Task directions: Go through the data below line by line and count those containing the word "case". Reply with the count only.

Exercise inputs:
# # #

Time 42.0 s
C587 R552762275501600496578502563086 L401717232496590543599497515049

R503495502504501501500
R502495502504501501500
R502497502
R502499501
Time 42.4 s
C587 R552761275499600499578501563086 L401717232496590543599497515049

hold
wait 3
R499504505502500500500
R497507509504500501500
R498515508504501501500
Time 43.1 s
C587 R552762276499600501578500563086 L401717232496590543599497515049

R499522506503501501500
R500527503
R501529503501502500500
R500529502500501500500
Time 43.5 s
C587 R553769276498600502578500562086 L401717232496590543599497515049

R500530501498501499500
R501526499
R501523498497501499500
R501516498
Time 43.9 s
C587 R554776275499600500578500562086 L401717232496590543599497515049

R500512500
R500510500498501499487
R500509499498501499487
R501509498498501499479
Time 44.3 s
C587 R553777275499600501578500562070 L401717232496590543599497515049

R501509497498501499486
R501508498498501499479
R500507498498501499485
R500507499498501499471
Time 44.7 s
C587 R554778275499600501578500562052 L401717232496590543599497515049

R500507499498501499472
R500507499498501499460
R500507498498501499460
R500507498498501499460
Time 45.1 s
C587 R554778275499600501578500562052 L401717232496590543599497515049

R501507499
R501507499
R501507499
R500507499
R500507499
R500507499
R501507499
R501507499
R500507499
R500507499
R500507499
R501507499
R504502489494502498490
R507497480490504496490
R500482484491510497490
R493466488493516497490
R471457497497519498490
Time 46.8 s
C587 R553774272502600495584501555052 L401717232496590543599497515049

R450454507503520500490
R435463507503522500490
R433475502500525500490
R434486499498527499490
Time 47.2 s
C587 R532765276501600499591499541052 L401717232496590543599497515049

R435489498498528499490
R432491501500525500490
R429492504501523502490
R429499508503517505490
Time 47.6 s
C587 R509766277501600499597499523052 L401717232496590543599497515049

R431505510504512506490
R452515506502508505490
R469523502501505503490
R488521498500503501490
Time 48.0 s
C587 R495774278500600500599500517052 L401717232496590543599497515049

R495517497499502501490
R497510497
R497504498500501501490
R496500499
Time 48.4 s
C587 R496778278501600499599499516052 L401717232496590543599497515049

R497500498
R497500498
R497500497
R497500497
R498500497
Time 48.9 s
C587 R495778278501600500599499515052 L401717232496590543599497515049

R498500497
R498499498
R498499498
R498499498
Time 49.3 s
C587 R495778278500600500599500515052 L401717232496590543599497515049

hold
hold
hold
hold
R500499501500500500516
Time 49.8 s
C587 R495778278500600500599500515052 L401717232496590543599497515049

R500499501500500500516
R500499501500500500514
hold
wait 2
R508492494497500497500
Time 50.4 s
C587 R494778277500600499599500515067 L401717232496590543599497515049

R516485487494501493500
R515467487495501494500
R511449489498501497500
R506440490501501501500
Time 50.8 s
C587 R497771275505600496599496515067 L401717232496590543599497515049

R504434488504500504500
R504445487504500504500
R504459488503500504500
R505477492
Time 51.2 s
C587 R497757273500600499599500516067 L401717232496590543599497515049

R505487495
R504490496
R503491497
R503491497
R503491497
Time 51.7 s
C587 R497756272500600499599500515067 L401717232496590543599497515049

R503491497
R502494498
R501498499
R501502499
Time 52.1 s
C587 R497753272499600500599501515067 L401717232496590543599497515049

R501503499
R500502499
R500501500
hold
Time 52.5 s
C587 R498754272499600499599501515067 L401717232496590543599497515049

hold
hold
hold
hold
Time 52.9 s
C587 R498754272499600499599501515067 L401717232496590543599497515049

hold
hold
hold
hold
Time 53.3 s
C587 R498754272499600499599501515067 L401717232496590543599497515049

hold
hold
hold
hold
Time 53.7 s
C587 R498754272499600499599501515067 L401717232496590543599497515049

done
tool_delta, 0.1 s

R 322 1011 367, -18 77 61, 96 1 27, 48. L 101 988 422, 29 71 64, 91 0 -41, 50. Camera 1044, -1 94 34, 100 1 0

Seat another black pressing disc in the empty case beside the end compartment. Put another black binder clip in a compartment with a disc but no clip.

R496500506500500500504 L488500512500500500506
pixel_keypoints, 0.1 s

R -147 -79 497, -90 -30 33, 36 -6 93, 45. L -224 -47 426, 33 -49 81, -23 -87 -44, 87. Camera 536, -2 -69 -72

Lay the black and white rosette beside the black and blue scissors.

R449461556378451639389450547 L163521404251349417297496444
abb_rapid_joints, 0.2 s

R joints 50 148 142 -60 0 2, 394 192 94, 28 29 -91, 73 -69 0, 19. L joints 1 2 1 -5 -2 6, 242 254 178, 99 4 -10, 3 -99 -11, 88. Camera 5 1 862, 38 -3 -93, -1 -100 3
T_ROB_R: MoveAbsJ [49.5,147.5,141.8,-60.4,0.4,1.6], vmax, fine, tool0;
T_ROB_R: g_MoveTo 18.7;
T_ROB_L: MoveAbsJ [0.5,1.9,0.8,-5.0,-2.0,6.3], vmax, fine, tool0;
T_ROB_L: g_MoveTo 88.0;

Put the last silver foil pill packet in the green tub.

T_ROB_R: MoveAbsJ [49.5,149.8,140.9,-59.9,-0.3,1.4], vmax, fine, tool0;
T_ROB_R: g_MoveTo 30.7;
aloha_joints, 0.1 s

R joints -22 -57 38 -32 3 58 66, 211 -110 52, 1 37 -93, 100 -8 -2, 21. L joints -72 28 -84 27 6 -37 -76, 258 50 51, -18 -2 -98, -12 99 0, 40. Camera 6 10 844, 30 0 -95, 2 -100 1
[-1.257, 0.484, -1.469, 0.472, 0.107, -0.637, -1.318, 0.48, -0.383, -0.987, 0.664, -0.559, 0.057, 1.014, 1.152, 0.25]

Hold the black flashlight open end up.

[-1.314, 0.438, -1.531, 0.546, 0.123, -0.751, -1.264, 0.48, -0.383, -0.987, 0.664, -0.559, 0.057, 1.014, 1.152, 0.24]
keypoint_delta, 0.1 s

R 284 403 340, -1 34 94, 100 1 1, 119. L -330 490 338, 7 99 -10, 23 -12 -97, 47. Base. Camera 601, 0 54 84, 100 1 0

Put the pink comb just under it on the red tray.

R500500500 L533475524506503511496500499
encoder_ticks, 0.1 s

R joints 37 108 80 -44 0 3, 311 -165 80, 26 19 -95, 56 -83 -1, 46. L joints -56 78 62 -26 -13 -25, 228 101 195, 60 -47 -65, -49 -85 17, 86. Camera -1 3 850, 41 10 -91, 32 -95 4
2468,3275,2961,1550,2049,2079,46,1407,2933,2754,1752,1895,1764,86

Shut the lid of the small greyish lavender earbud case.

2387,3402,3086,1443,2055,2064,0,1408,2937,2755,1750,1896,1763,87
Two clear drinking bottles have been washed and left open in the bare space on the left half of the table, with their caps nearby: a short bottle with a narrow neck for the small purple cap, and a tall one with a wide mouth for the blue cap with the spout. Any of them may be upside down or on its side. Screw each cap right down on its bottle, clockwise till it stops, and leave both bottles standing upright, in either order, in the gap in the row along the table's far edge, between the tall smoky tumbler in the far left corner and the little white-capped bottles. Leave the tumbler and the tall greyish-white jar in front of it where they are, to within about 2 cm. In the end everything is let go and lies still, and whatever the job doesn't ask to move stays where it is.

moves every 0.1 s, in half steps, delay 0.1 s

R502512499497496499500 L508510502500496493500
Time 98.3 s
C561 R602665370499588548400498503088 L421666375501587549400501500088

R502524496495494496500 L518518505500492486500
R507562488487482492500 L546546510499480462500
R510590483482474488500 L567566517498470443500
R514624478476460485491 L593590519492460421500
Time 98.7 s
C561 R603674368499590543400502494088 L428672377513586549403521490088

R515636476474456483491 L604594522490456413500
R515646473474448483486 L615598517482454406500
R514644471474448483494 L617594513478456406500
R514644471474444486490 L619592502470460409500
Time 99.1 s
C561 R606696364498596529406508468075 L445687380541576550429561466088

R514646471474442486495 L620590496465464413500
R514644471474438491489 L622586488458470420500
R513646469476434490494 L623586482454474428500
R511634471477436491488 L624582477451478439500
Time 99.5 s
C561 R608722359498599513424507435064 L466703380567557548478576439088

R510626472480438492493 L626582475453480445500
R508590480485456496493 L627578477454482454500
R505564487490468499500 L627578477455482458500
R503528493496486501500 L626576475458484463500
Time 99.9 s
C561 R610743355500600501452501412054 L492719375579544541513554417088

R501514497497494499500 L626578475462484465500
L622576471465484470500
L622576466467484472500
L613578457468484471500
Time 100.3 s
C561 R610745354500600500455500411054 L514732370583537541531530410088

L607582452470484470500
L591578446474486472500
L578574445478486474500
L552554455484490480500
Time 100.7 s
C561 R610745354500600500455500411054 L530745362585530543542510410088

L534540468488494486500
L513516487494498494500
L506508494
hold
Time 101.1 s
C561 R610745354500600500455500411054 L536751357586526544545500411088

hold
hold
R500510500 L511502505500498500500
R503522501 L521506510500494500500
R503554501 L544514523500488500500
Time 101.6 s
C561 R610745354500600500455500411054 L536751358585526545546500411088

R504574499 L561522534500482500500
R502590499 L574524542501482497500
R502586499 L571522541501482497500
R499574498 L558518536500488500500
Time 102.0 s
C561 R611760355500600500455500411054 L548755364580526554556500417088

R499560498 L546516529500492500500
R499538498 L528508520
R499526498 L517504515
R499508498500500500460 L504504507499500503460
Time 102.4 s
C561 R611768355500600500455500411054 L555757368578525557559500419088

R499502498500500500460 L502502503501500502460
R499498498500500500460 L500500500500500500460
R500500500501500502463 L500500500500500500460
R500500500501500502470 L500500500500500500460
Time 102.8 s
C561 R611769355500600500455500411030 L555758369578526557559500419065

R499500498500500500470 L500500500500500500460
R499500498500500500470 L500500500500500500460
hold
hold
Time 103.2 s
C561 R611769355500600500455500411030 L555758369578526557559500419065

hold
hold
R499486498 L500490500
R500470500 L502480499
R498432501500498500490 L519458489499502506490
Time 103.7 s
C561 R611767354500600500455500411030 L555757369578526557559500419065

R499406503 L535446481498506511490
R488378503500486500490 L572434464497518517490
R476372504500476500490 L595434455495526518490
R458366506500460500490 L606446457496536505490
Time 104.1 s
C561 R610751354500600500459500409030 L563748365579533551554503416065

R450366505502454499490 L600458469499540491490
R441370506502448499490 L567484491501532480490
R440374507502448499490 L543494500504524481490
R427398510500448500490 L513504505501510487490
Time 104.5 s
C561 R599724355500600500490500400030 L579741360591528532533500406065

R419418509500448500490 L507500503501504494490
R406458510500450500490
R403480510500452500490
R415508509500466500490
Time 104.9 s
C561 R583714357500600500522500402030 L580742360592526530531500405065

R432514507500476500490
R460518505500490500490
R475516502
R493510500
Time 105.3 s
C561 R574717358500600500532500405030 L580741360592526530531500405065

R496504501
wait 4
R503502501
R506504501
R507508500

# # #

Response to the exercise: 2